土方が銀時とそういう関係になってからも、彼は一度も自分から手を伸ばしたりはしなかった。
縋っていると土方は思う。依存しているのだ、自分に触れることのできるという存在に。
あの日、初めて触れた他人の熱は想像以上に心地が良く、それがあの憎たらしい銀時であることさえ忘れて身を任せてしまうほどだった。 自分のことを好きと言った唇も優しく引き寄せる腕も、土方にとっては全てが唯一無二の存在で、その事実は彼の冷静な思考を奪うのには十分だったのだ。
あれから何度か肌を重ねても、銀時に拒絶反応が出ることはなかった。 しかし、この先も大丈夫だという確証はない。そもそも、どうして土方の皮膚が他人にアレルギー反応を起こさせるのかさえわからないのだ。銀時だけが大丈夫な理由も、またそれが永久的なものかなど、わかるはずもなかった。

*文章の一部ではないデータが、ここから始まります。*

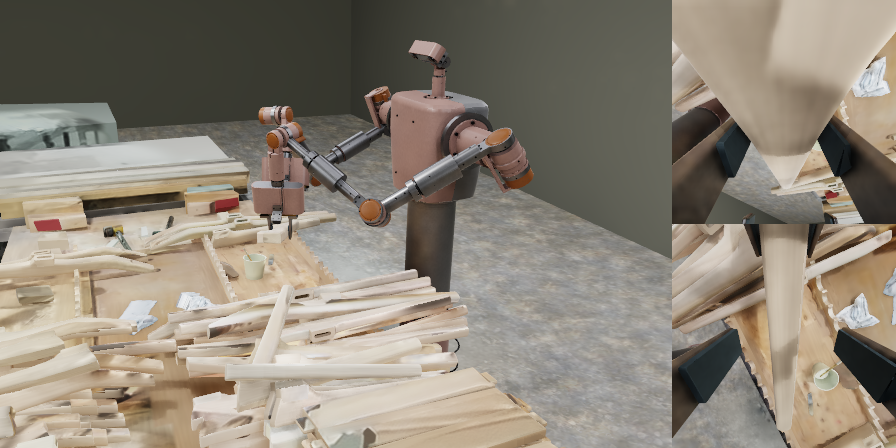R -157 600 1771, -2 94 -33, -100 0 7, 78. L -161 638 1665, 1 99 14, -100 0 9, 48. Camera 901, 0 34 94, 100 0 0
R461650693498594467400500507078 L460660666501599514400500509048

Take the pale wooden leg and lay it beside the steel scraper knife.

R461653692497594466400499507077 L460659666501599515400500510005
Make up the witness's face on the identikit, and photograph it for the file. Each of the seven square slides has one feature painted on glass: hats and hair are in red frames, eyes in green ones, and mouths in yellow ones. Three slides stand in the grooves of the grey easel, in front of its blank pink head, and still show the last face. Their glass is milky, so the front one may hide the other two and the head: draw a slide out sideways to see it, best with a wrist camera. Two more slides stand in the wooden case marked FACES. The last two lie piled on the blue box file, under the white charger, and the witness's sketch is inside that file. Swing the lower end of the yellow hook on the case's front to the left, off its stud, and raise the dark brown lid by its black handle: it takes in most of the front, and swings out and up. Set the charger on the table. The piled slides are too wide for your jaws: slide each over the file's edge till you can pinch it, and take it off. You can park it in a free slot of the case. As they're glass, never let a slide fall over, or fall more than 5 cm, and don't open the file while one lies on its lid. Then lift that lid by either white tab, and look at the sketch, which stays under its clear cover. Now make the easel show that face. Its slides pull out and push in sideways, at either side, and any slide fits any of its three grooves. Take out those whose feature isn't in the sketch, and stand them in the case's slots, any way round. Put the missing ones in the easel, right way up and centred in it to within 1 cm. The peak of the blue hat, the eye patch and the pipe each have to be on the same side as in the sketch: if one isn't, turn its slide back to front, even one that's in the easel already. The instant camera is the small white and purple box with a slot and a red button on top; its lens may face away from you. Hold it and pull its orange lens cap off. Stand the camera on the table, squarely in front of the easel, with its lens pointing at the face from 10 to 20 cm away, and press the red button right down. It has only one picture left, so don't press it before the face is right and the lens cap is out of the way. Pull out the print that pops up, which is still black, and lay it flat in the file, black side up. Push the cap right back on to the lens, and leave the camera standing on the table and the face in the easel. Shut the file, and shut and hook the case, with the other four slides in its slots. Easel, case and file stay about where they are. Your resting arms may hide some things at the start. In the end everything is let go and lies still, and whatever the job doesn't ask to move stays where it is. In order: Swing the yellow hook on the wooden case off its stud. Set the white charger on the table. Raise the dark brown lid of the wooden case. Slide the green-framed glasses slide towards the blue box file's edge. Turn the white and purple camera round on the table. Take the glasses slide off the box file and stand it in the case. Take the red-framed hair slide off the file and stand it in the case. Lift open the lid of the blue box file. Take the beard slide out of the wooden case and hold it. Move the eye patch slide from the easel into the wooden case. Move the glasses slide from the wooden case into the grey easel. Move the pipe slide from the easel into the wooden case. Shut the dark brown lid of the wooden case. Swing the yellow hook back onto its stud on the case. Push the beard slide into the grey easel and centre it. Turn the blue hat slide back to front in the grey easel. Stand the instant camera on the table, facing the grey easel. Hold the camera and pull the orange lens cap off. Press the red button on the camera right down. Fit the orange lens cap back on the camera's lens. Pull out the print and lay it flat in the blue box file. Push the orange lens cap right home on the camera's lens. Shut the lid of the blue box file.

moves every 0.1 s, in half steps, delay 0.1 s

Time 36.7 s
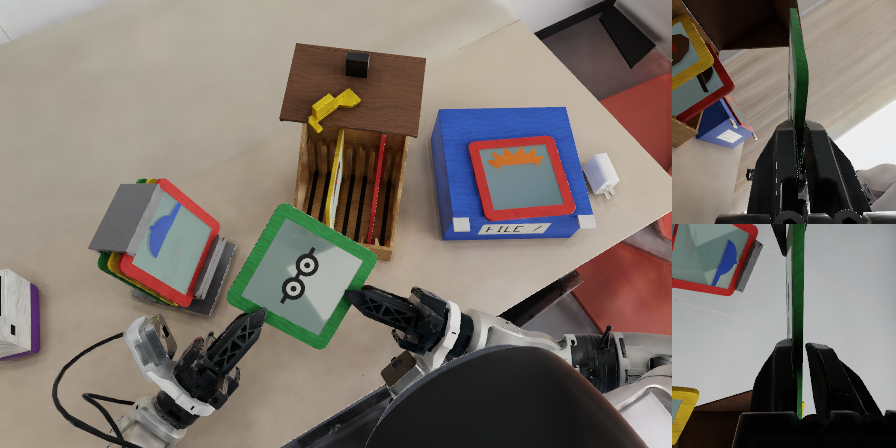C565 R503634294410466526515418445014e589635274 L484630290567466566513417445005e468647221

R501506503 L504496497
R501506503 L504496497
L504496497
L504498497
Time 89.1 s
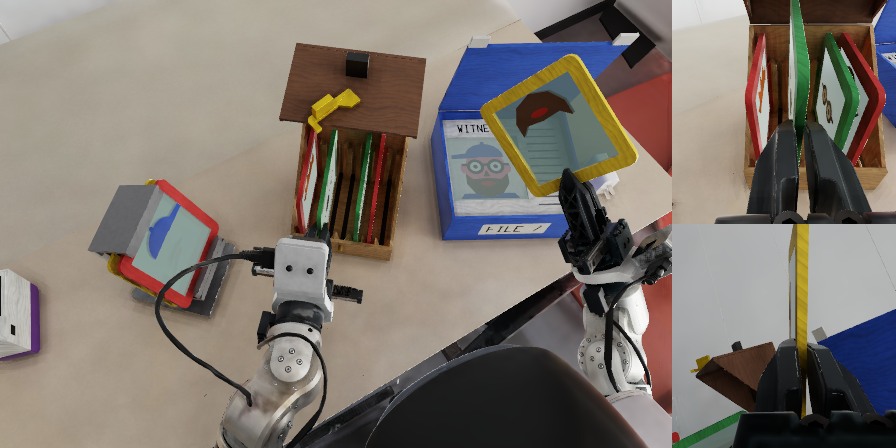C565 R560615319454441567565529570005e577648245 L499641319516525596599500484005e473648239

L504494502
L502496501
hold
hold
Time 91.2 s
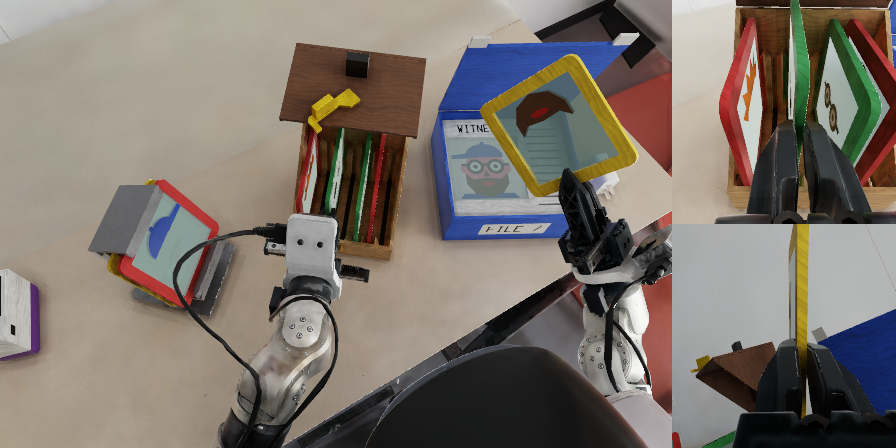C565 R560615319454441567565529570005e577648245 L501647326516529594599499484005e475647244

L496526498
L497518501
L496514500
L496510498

彼の体温を感じるたびに、胸の奥で恐怖が生まれる。慣れてしまってはいけないと、頭の中で警鐘が鳴る。そう、これは偶然が重なっただけに過ぎない。 いつ壊れてもおかしくない毎日を永遠に信じられるほど土方は愚かでもないし、物好きでもなかった。
今の状況を「普通」にしてはいけない。この心地よい日々が当たり前になってしまえば、それが壊れたときの喪失感は計り知れないだろう。 臆病者だと罵られたとしても、土方にとって唯一の存在を失うことは今や一番の恐怖になっていた。


「もう終わりにしようぜ」
万事屋の居間に響いた自分の声は、思った以上に掠れていた。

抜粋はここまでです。